Immuneering has reported 94% overall survival (OS) at six months in first-line pancreatic cancer, emboldening the biotech to start planning a pivotal trial to support accelerated approval of its MEK inhibitor.
The data come from a phase 2a trial that tested atebimetinib in 34 patients. Participants received the MEK inhibitor with a modified form of the gemcitabine–nab-paclitaxel chemotherapy combination that is currently used to treat pancreatic cancer.
Lacking a control arm, Immuneering compared its survival data to a 2013 paper on the effectiveness of a full dose and schedule of the chemotherapy combination. The earlier trial found 67% of patients on the chemotherapy combination were alive after six months. The median OS was 8.5 months.
Immuneering’s trial is yet to reach median OS. Discussing the data on a call with investors, Immuneering CEO Ben Zeskind, Ph.D., gave a bullish assessment of the likelihood of survival rates staying high as the data mature.
“The vast majority of tumors are continuing to shrink,” Zeskind said. “This is not, we believe, the picture of a group of patients that are about to have, frankly, either progression events or ultimately survival events. We believe this is a picture of patients that are likely to continue to have excellent durability.”
Progression-free survival (PFS) was 72% on atebimetinib after six months versus 44% in the historical chemotherapy trial. Immuneering's trial was yet to reach the median PFS duration as of the data cutoff. The overall response rate was 39% compared with 23% in the historical control.

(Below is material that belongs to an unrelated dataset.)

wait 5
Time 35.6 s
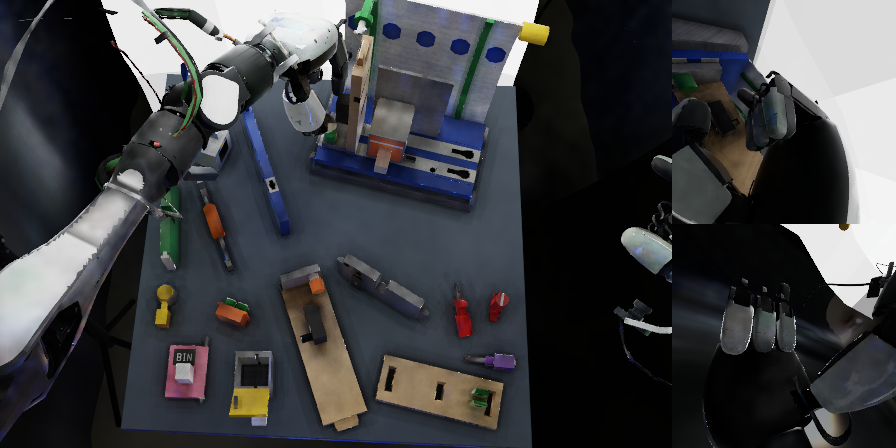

Durability and tolerability are the two pillars of Immuneering’s positioning for atebimetinib. Immuneering sees “a dramatic difference between [its] drug and the other things that are out there for the map kinase pathway” in terms of tolerability, Zeskind said.
For adverse events, an Immuneering presentation offered a comparison between the atebimetinib study and three pancreatic cancer pivotal trials for other drugs. Grade 3 or worse anemia was more common in the atebimetinib study than in those trials, but other adverse events were rarer.
Immuneering has identified the frequency of rashes, nausea, vomiting and diarrhea as areas in which its molecule may have advantages over other drugs that act on the map kinase pathway. One patient in the atebimetinib trial had grade 3 or worse vomiting. Nobody had grade 3 or worse diarrhea or nausea.
An analyst asked Zeskind how the atebimetinib data compare to the evidence for other drug candidates, including Revolution Medicines’ daraxonrasib. Zeskind said Revolution’s data are in second-line patients, adding that other companies have yet to show they can combine their molecules with chemotherapy. Even if rivals do present strong data, Zeskind believes Immuneering can still lead in the first-line space.
“If this continues to play out as it is, it really doesn't matter what else is out there. You really can't get much better than this. No one is going to be able to beat this if it continues as it is,” Zeskind said. “In the best-case scenario where you have multiple treatments, that all keep almost every pancreatic cancer patient alive ... it would come down to tolerability.”
Investors are unconvinced. The stock opened down 6% at $2.22. Immuneering has a market cap below $100 million and ended March with $35.9 million. The biotech said last month that its cash reserves will fund operations into next year.